Stainless Steel Cookware: 1 medium and 1 large frying pan, small medium and large saucepans (Throw out your non-stick cookware!  It contains toxic chemicals called PFOAs that flake off into your food and can also be released into the air if your pan becomes too hot)

A Good Cast Iron Skillet (Once well seasoned, it becomes almost non-stick.  Great alternative to non-stick Teflon cookware – see above)

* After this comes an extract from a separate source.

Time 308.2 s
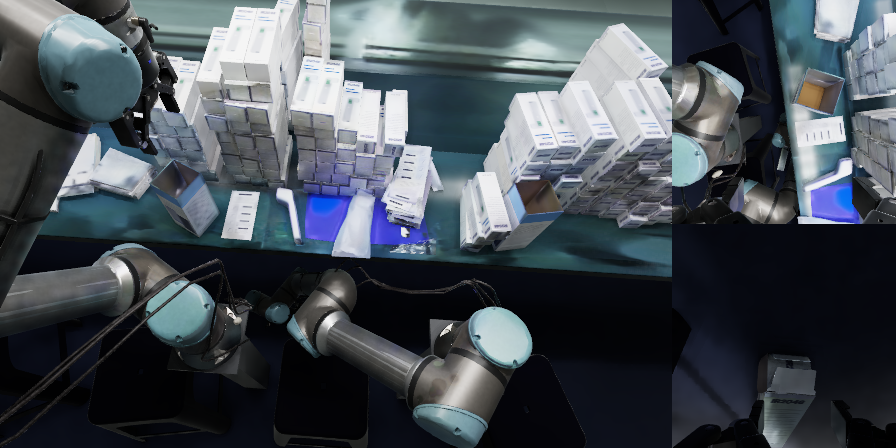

Thermos (Go to your local sporting goods store and invest in a good thermos.  It is absolutely essential for taking hot soups and leftovers from crock-pot dishes for an easy, healthy lunch when you are at work or on the go.)

Time

Although you can’t always expect to make time to prepare a 3-course dinner, at least several nights a week you will need to set aside anywhere from 15-45 minutes to make a healthy dinner.  Breakfast and lunch will take anywhere between 5-15 minutes.  If you don’t have 15 minutes in your schedule to make meals, you are probably a very stressed out person!  Now is a good time to take stock of your lifestyle and priorities and find a way to create a schedule where you have time to take care of your basic necessities.  After all, cooking is one of the most important ways to care for yourself, and it is our society’s fast-food convenience-style way of eating that led many of us to develop food allergies in the first place.  However, if time is really an issue, try setting aside some time on the weekends to make meals that you can freeze or refrigerate for during the week.